= Jeannette Ng's Campbell Award acceptance speech =

2019 speech

On August 18, 2019, Hong Kong author Jeannette Ng won the John W. Campbell Award for Best New Writer at that year's World Science Fiction Convention. Her acceptance speech, in which she called award namesake John W. Campbell a "fucking fascist" and harshly criticized his influence on the field of science fiction, led to significant debate within science fiction fandom regarding Campbell's legacy.

==Background==
John W. Campbell Jr. was the editor of Astounding Science Fiction (renamed Analog Science Fiction and Fact in 1960) from 1937 until his death in 1971. The early years of his editorship are often referred to as the Golden Age of Science Fiction. Because of his role in launching the careers of many important writers, in 1973 the World Science Fiction Society created an annual award for the best new writer, named in Campbell's honor. Although this award was, like the Hugo Awards, voted on by the members of the World Science Fiction Society, it was not itself a Hugo award, and was instead administered by the publishers of Analog.

Even during his lifetime, however, Campbell's political stances on many issues were controversial, and this controversy increased in the decades after his death, with some commentators focusing on the extent to which his role as Astounding/Analog editor enabled him to shape both the content of the magazine and the demographics of its contributors.
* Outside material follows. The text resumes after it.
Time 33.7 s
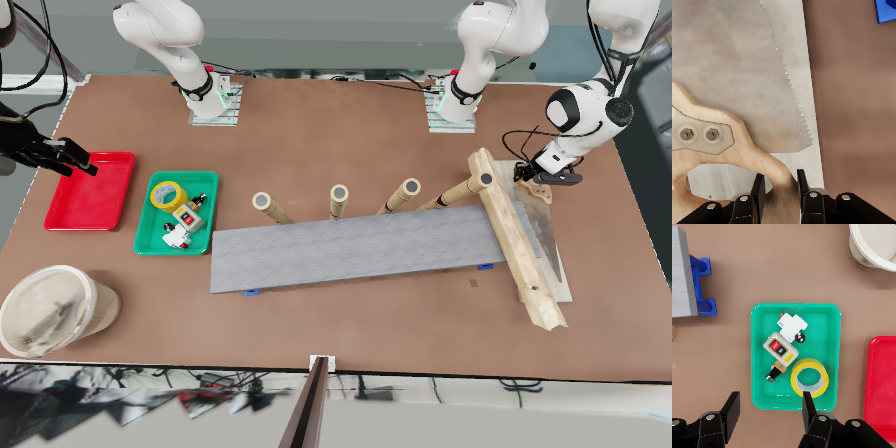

The 77th World Science Fiction Convention was held in Dublin, Ireland, on August 15–19, 2019. The winners of the Hugo Awards and other prizes, including the Campbell Award, were announced on August 18.

==Speech==
Ng opened her acceptance speech with "John W. Campbell, for whom this award was named, was a fucking fascist!" She went on to say that he was "responsible for setting a tone of science fiction that still haunts the genre to this day", but then noted that the genre had become "wilder and stranger than his mind could imagine or allow", and emphasized that she was proud to be a part of it. She next spoke about the then-active protests in Hong Kong, which she described as "the most cyberpunk city in the world", where protesters were struggling "with the masked, anonymous stormtroopers of an autocratic Empire". She concluded by demonstrating that the artificial peacock in her hat had a mechanical tail which she was able to raise.

Ng has stated that she had not expected to win, and thus had not prepared a speech ahead of time; after another attendee criticized her for being unprepared, she wrote the speech on her phone during the award ceremony itself.

==Outcome==
A week after Ng gave her speech, Analog announced that they were changing the name of the award for best new writer from the "John W. Campbell Award" to the "Astounding Award". Although they did not explicitly cite Ng's speech as the reason for the change, the majority of media sources agreed that this was in fact the reason; however, author John Scalzi (who himself won the award in 2006) opined that "Ng wasn't an errant spark that caused an unexpected explosion; she was the agitant that caused a supersaturated solution to crystallize", and that she "could not have precipitated a change so suddenly if there wasn't already something to precipitate. This was a long time coming."

In 2020, at the 78th World Science Fiction Convention, Ng won the Hugo Award for Best Related Work for the speech.